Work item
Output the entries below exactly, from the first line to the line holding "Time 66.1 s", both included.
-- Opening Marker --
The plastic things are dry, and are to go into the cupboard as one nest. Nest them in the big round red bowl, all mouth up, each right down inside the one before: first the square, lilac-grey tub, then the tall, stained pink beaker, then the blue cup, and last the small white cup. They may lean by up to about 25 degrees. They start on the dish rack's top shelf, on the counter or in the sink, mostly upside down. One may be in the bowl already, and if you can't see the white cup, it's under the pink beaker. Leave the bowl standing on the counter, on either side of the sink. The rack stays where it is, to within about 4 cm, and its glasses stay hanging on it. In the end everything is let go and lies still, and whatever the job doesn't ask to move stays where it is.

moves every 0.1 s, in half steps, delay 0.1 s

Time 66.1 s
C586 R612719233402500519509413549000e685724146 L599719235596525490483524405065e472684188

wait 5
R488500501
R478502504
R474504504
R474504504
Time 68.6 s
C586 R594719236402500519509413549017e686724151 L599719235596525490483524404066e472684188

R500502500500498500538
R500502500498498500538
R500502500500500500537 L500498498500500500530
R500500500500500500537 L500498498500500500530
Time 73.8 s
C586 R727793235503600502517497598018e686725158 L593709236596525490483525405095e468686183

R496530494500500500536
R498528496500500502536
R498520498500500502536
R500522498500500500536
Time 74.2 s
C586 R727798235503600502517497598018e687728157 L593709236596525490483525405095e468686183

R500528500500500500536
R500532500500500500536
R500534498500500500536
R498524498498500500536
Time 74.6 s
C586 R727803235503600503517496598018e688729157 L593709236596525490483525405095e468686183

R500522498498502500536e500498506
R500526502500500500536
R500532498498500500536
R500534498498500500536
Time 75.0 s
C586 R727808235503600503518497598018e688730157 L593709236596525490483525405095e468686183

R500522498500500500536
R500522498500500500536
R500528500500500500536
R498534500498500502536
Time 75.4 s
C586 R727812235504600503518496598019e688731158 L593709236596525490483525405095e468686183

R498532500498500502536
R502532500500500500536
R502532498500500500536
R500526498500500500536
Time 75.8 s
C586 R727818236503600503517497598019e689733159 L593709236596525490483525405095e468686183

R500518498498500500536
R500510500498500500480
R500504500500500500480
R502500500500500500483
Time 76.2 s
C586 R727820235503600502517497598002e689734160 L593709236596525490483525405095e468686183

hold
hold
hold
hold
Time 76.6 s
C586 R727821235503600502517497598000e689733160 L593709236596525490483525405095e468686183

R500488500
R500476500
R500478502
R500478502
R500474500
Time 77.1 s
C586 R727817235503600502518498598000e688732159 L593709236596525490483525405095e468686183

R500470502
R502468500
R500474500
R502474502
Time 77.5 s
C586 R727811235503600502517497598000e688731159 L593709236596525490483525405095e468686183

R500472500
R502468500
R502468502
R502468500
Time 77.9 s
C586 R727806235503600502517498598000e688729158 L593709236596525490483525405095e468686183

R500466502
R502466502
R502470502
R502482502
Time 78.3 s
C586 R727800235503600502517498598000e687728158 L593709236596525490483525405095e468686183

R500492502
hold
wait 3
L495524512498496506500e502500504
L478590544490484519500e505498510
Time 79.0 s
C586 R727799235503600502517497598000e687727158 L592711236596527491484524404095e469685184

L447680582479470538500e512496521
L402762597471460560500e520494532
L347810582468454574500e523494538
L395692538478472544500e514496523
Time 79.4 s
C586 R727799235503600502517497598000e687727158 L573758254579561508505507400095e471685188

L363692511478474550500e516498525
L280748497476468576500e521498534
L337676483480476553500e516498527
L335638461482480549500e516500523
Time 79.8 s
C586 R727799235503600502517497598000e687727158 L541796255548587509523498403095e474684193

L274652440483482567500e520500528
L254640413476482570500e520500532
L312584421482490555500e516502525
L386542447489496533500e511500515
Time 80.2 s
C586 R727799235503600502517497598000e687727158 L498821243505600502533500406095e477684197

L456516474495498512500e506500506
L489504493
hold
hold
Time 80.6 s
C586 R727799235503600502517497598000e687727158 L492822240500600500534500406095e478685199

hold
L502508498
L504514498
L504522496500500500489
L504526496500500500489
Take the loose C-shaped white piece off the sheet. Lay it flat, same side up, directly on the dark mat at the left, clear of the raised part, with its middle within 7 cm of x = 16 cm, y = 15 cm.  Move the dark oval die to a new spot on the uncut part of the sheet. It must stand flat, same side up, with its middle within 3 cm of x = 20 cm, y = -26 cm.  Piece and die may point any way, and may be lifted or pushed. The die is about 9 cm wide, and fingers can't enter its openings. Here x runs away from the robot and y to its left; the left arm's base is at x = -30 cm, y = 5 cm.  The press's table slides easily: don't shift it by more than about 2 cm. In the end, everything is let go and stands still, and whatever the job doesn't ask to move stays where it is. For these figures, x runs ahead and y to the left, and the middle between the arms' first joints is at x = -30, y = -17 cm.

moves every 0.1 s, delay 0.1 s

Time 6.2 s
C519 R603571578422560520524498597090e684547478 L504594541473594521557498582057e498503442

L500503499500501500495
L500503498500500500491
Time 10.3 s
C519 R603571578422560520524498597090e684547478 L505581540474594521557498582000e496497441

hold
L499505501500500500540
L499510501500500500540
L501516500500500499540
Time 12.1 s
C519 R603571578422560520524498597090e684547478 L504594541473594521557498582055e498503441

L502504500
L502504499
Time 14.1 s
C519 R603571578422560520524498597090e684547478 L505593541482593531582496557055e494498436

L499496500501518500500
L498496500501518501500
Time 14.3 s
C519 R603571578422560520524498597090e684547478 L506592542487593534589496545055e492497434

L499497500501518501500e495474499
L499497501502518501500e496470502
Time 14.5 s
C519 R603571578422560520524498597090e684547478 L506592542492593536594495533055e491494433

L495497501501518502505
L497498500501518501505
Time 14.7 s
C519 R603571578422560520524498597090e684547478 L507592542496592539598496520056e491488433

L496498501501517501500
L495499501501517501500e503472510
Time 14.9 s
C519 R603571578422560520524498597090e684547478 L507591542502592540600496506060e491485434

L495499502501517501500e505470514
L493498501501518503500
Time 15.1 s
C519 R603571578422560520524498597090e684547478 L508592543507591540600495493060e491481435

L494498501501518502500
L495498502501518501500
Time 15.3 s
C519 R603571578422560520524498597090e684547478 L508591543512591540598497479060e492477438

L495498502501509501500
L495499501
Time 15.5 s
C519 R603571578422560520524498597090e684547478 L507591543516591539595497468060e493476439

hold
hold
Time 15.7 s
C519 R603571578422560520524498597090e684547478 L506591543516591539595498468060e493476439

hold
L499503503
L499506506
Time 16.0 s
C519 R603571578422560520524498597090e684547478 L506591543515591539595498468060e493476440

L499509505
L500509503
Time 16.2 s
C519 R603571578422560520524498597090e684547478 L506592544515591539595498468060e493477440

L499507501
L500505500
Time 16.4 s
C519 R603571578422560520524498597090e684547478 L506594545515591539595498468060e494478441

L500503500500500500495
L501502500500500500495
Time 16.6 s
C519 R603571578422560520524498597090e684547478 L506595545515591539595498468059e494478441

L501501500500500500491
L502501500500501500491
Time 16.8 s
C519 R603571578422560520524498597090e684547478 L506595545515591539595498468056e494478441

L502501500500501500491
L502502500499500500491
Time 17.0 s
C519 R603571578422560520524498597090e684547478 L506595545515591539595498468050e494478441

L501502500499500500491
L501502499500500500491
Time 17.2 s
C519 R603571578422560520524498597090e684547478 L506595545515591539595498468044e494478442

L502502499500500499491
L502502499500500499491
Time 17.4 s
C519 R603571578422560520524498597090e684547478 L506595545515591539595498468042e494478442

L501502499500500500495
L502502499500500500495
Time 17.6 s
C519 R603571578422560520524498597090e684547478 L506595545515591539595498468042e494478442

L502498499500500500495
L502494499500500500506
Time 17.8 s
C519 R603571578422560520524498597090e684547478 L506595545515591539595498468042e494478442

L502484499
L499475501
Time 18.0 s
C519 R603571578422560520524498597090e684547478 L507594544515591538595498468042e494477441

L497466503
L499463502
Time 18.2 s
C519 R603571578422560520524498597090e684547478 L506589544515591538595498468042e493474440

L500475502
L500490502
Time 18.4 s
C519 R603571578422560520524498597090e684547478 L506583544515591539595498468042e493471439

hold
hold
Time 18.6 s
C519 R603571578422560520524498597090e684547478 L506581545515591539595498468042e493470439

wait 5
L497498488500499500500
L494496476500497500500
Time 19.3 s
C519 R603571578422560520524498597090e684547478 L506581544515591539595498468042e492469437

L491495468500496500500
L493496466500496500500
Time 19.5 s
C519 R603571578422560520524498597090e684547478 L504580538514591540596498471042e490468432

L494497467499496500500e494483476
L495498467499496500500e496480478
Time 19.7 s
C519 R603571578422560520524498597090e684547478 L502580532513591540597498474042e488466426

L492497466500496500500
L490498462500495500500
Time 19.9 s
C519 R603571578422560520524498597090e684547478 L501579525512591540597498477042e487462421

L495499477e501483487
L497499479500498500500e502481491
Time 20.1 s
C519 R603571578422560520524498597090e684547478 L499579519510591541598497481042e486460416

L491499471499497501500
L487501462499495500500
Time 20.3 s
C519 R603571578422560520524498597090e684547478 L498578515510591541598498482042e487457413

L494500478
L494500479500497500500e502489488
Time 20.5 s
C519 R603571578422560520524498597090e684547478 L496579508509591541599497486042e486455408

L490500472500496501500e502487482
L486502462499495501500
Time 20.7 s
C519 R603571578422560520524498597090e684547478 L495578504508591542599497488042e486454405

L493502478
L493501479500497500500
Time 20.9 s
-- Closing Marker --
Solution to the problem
The plastic things are dry, and are to go into the cupboard as one nest. Nest them in the big round red bowl, all mouth up, each right down inside the one before: first the square, lilac-grey tub, then the tall, stained pink beaker, then the blue cup, and last the small white cup. They may lean by up to about 25 degrees. They start on the dish rack's top shelf, on the counter or in the sink, mostly upside down. One may be in the bowl already, and if you can't see the white cup, it's under the pink beaker. Leave the bowl standing on the counter, on either side of the sink. The rack stays where it is, to within about 4 cm, and its glasses stay hanging on it. In the end everything is let go and lies still, and whatever the job doesn't ask to move stays where it is.

moves every 0.1 s, in half steps, delay 0.1 s

Time 66.1 s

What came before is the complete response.